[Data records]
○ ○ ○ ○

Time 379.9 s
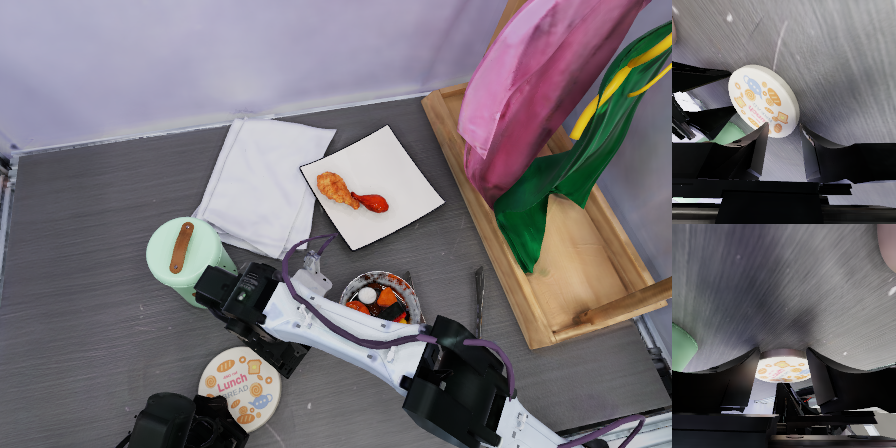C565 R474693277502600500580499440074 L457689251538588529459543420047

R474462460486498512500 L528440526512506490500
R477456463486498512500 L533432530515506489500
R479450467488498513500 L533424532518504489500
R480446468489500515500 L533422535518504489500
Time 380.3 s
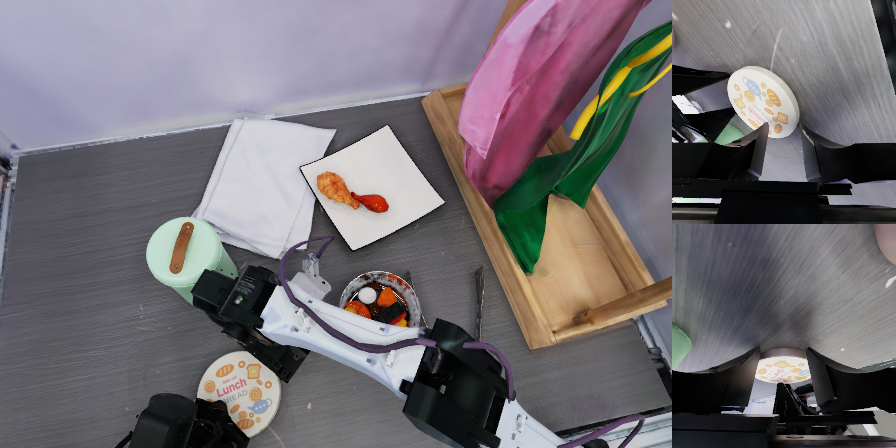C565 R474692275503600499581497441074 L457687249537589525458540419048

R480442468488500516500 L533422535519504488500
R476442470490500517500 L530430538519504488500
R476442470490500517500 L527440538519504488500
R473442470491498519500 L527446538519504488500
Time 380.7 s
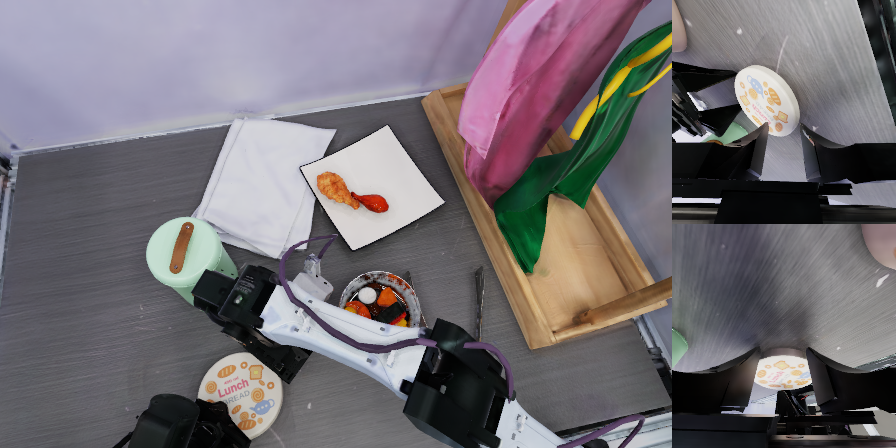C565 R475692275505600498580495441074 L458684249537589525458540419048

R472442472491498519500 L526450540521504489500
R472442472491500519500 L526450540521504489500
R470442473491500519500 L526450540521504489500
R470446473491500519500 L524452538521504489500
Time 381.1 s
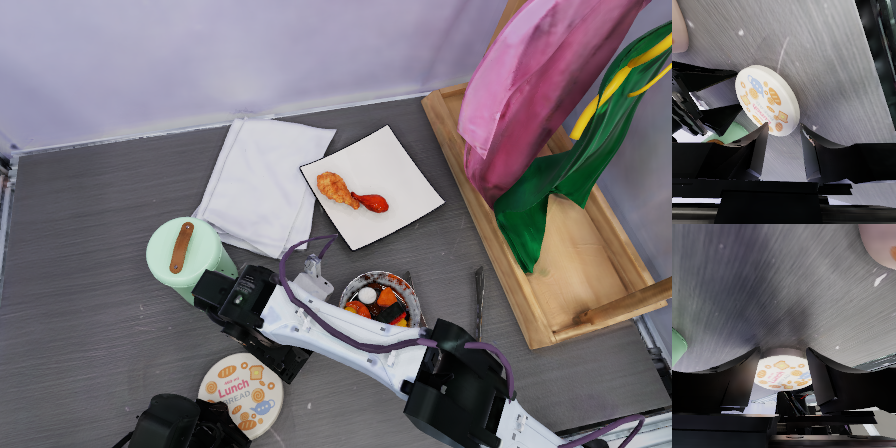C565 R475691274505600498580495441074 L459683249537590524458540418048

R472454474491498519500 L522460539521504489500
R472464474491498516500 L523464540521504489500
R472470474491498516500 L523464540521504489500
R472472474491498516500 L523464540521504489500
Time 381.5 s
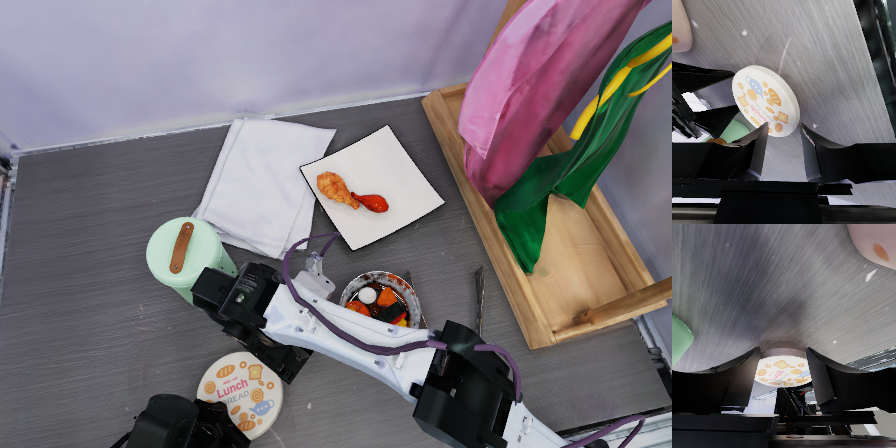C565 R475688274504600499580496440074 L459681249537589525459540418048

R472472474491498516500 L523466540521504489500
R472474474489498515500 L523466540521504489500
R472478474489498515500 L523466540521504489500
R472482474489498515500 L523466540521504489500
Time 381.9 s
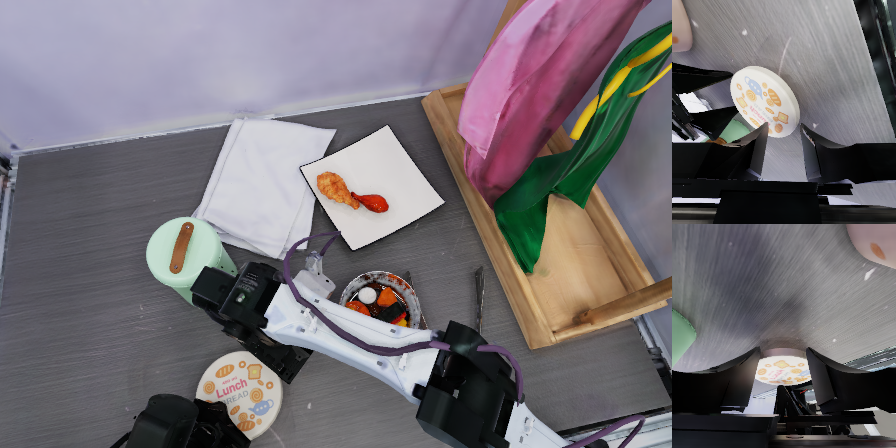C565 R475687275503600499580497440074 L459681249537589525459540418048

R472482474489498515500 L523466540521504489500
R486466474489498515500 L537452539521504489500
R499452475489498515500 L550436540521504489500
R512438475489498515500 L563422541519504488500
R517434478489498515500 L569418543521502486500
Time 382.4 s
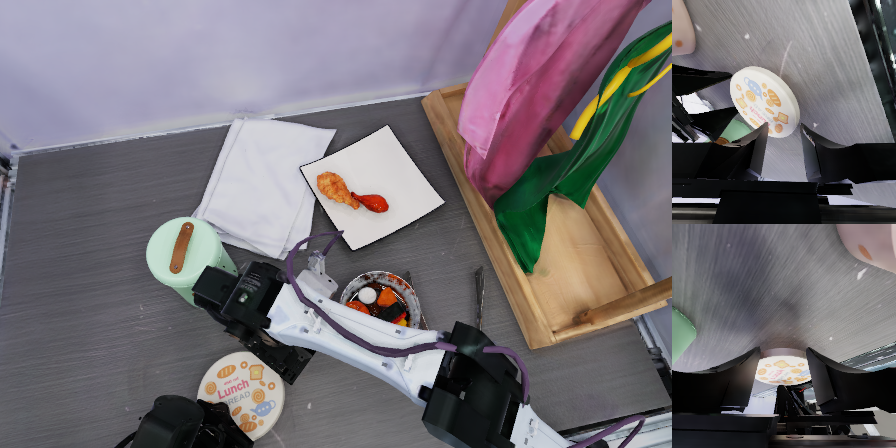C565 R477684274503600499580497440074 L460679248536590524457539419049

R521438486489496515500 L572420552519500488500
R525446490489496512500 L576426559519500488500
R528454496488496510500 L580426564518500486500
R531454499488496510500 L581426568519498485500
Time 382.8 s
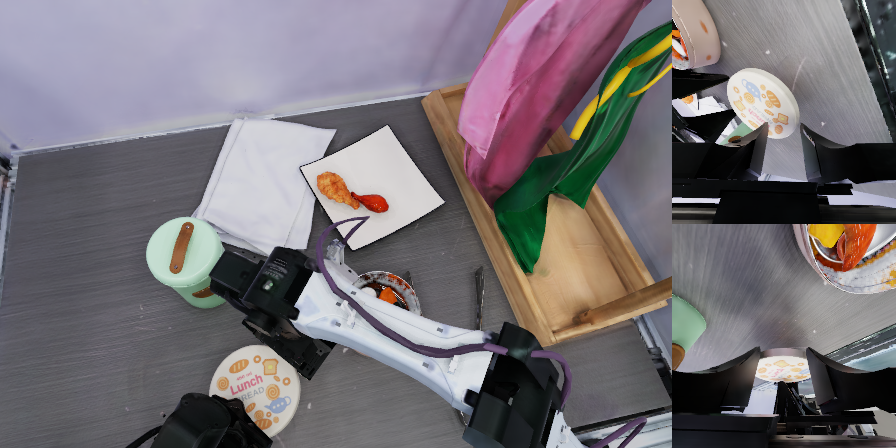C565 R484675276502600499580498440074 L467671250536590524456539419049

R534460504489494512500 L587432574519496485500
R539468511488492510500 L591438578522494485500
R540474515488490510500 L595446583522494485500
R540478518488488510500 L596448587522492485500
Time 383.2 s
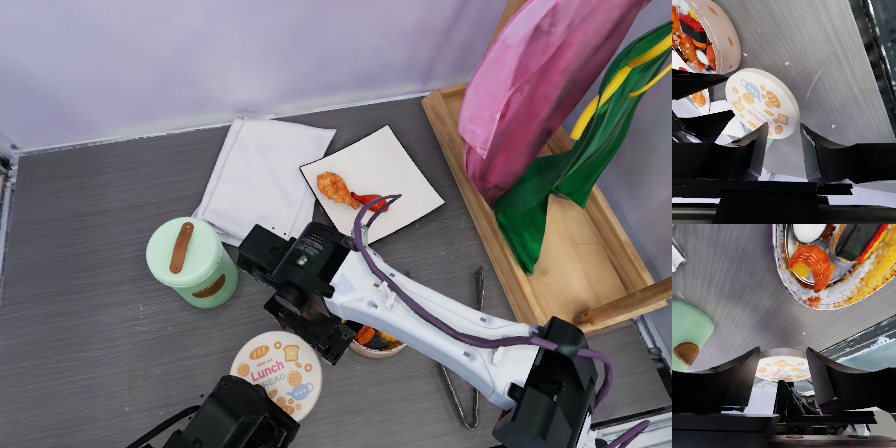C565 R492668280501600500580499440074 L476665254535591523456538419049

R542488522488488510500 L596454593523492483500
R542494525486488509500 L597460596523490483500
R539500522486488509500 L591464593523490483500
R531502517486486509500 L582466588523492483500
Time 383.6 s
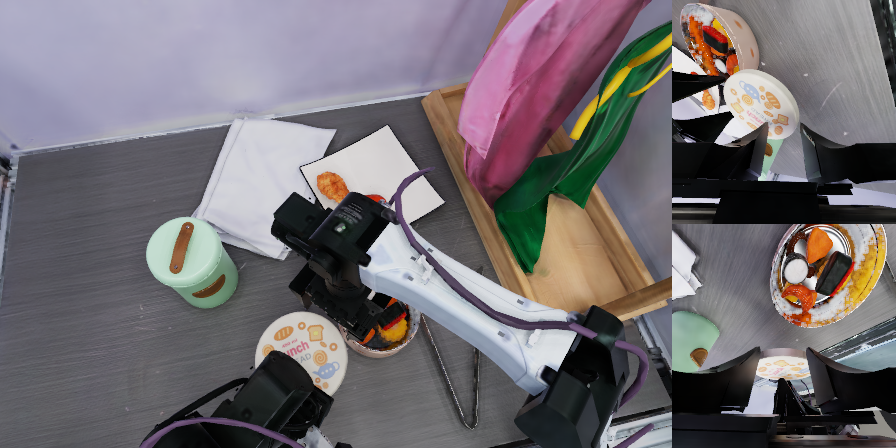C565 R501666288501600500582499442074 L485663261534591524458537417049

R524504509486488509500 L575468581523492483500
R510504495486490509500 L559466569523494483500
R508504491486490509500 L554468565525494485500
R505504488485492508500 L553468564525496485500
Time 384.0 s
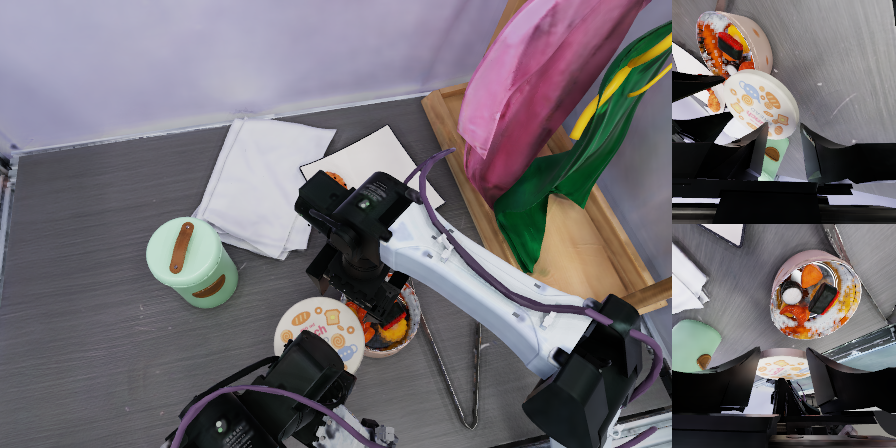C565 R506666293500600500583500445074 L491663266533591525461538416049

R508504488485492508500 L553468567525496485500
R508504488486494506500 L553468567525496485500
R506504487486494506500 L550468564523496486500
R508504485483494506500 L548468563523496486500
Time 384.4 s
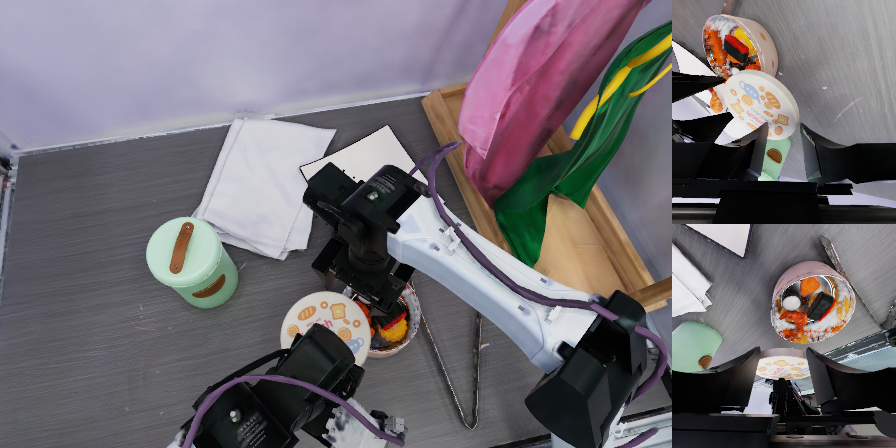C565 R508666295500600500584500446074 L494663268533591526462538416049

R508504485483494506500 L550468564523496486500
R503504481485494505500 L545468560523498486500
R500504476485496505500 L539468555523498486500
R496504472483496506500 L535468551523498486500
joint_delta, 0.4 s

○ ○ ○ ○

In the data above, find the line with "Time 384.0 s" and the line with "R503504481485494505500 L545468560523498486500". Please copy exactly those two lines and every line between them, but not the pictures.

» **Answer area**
Time 384.0 s
C565 R506666293500600500583500445074 L491663266533591525461538416049

R508504488485492508500 L553468567525496485500
R508504488486494506500 L553468567525496485500
R506504487486494506500 L550468564523496486500
R508504485483494506500 L548468563523496486500
Time 384.4 s
C565 R508666295500600500584500446074 L494663268533591526462538416049

R508504485483494506500 L550468564523496486500
R503504481485494505500 L545468560523498486500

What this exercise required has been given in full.